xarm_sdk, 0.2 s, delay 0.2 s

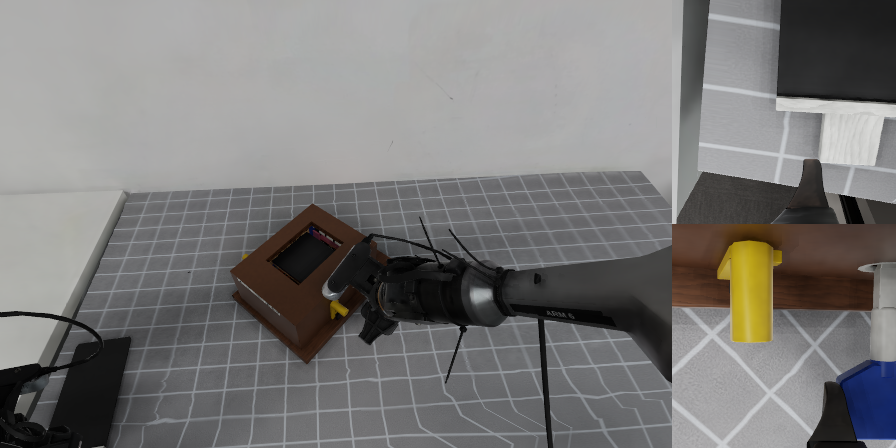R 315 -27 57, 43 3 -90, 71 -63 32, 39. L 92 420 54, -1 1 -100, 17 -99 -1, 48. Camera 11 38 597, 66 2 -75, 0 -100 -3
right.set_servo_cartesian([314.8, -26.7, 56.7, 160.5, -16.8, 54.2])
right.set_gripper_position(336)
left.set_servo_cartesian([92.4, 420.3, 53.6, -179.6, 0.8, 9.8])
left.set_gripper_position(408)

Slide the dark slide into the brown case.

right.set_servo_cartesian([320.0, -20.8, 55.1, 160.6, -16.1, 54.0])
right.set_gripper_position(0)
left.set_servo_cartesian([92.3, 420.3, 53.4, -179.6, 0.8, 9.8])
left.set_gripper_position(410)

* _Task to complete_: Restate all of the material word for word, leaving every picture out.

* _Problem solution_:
xarm_sdk, 0.2 s, delay 0.2 s

R 315 -27 57, 43 3 -90, 71 -63 32, 39. L 92 420 54, -1 1 -100, 17 -99 -1, 48. Camera 11 38 597, 66 2 -75, 0 -100 -3
right.set_servo_cartesian([314.8, -26.7, 56.7, 160.5, -16.8, 54.2])
right.set_gripper_position(336)
left.set_servo_cartesian([92.4, 420.3, 53.6, -179.6, 0.8, 9.8])
left.set_gripper_position(408)

Slide the dark slide into the brown case.

right.set_servo_cartesian([320.0, -20.8, 55.1, 160.6, -16.1, 54.0])
right.set_gripper_position(0)
left.set_servo_cartesian([92.3, 420.3, 53.4, -179.6, 0.8, 9.8])
left.set_gripper_position(410)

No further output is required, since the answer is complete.